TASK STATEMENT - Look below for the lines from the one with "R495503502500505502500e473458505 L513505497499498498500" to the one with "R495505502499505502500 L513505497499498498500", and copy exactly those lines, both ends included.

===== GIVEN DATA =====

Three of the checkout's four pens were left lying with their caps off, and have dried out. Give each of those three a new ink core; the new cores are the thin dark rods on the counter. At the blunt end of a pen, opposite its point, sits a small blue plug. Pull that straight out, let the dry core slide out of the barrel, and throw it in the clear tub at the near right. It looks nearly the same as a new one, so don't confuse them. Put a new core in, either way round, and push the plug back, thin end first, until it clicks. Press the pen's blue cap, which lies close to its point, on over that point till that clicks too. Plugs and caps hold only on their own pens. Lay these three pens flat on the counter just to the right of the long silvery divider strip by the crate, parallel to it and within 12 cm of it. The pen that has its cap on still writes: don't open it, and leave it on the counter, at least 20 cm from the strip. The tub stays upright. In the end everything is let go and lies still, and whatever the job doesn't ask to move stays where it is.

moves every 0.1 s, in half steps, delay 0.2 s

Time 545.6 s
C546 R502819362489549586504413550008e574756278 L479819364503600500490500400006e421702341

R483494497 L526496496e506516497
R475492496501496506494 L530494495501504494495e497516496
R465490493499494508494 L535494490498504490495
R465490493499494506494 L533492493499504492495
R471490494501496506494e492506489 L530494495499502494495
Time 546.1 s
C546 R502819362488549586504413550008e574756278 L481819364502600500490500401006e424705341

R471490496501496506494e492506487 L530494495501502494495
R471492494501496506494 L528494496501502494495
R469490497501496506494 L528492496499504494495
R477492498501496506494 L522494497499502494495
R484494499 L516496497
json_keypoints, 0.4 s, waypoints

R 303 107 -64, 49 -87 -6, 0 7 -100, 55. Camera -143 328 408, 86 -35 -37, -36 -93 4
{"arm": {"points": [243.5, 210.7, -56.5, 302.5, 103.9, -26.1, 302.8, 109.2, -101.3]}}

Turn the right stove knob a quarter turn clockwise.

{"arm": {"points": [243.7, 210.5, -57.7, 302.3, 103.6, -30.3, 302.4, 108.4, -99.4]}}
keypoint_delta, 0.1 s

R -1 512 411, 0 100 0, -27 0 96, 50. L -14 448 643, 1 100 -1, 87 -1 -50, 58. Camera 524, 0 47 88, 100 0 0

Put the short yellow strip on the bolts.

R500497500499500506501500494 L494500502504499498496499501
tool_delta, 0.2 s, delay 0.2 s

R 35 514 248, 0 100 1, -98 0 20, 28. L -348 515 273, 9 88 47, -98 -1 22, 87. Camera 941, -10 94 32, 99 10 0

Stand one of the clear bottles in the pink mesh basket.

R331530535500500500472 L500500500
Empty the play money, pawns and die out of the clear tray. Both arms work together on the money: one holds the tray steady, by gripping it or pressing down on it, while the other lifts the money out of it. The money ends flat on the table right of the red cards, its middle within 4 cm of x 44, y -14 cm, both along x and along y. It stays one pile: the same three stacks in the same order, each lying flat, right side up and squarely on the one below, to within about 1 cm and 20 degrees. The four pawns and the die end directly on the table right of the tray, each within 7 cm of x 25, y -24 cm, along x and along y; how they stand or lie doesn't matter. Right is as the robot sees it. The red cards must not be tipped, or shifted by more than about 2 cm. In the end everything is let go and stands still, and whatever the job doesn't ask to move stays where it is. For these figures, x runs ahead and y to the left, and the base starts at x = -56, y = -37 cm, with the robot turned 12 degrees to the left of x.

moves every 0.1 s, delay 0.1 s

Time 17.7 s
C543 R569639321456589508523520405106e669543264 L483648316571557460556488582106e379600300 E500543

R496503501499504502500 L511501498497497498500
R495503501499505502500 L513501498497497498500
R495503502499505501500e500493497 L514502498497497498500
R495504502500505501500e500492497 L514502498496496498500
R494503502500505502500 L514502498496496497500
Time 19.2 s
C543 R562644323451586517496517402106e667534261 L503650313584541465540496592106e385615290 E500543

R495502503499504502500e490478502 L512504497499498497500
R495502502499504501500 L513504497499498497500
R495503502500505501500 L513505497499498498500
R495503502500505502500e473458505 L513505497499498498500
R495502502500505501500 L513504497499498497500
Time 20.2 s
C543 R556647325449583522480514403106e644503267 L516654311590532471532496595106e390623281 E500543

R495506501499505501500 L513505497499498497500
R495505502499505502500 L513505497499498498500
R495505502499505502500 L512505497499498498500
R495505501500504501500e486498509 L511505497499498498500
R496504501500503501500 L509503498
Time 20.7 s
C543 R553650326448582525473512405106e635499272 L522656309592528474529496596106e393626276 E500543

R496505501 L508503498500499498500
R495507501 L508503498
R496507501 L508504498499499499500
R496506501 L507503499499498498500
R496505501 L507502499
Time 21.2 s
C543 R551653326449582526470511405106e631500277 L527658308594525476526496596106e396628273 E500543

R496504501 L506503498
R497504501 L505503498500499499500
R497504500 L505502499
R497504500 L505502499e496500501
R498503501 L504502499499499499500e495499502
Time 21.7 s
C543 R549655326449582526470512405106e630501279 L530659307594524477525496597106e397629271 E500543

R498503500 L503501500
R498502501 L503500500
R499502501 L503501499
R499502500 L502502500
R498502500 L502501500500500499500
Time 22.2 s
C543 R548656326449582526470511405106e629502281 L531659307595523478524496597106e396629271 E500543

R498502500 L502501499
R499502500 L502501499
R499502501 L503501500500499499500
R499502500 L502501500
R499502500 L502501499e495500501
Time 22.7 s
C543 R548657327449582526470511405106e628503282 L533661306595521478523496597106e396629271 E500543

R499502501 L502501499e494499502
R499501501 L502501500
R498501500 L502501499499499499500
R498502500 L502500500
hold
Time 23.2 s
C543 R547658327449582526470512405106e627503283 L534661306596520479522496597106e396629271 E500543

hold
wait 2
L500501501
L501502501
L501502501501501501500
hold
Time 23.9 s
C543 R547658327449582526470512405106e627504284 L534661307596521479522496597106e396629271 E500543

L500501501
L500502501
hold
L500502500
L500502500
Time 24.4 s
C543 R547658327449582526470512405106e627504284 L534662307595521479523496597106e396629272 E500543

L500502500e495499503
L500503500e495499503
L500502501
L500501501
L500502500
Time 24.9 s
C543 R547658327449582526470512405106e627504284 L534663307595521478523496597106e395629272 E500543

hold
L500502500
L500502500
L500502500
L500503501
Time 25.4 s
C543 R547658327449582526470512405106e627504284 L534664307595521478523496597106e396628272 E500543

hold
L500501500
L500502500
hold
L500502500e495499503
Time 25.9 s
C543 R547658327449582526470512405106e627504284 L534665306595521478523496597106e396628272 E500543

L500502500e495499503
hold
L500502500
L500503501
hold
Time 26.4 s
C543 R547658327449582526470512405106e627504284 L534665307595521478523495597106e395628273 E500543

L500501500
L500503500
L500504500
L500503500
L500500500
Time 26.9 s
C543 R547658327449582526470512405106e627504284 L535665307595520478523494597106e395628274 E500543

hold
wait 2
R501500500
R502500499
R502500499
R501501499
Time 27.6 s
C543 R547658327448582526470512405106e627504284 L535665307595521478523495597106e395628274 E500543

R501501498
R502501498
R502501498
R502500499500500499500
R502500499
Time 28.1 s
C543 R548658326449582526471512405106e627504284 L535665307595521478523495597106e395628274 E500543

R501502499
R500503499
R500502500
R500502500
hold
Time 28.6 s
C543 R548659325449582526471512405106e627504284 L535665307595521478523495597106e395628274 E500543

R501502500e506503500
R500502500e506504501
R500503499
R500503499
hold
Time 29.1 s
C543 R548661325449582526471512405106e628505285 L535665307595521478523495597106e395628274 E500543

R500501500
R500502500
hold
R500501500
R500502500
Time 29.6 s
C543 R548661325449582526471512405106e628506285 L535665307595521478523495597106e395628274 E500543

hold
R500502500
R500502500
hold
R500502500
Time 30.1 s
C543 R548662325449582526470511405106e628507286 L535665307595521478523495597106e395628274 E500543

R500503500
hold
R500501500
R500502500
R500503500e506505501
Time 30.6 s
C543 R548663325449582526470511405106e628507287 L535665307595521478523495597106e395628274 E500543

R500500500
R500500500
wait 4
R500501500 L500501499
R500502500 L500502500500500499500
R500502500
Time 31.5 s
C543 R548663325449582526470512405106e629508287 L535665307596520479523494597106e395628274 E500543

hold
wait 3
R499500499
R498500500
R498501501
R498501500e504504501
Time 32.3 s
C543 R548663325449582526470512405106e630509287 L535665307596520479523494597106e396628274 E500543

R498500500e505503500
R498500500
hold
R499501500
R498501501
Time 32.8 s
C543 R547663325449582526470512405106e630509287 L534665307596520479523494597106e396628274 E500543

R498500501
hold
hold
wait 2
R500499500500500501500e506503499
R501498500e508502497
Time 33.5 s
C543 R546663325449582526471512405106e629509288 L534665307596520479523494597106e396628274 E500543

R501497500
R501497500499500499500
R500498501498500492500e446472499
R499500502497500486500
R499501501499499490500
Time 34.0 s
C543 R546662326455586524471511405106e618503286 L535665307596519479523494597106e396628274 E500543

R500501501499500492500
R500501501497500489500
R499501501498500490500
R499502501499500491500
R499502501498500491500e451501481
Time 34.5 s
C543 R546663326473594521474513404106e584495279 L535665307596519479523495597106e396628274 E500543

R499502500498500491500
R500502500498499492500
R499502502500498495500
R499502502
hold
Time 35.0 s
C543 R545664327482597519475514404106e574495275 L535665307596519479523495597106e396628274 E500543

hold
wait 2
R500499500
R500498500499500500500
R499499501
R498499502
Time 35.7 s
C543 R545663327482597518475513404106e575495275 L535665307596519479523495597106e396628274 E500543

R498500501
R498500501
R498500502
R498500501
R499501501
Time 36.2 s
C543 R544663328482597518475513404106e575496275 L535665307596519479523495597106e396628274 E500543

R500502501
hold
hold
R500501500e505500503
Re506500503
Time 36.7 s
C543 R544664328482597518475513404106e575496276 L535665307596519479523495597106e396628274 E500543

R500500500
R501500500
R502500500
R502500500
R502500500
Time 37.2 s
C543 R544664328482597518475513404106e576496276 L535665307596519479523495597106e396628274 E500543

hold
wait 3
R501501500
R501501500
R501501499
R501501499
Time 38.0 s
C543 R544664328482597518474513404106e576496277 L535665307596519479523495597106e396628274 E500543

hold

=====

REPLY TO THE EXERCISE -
R495503502500505502500e473458505 L513505497499498498500
R495502502500505501500 L513504497499498497500
Time 20.2 s
C543 R556647325449583522480514403106e644503267 L516654311590532471532496595106e390623281 E500543

R495506501499505501500 L513505497499498497500
R495505502499505502500 L513505497499498498500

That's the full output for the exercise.